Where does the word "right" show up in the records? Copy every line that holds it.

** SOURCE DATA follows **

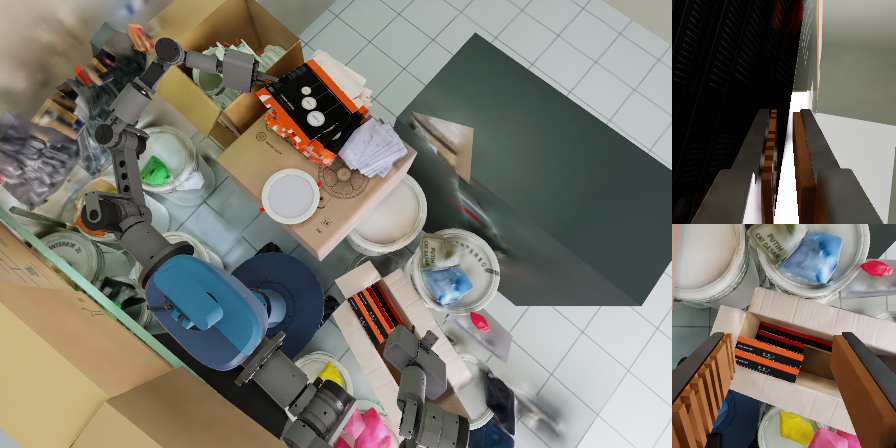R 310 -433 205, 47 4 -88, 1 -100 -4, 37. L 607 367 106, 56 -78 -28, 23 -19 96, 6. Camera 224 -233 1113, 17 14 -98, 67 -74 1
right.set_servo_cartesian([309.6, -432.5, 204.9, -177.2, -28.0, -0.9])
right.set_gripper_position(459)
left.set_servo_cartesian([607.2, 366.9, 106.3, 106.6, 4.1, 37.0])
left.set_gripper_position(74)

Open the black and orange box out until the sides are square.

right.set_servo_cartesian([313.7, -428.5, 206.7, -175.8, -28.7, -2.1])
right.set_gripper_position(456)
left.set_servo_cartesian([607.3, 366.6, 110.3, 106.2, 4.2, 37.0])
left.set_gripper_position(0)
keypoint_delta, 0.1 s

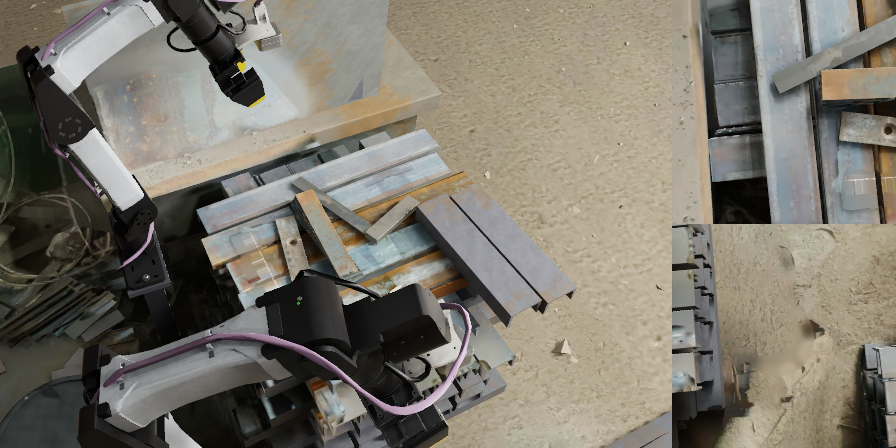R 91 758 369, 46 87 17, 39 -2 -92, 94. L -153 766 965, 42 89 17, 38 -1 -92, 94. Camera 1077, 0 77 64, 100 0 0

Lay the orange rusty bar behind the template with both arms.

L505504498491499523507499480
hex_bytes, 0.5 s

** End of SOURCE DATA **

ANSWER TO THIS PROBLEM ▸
right.set_servo_cartesian([309.6, -432.5, 204.9, -177.2, -28.0, -0.9])
right.set_gripper_position(459)
right.set_servo_cartesian([313.7, -428.5, 206.7, -175.8, -28.7, -2.1])
right.set_gripper_position(456)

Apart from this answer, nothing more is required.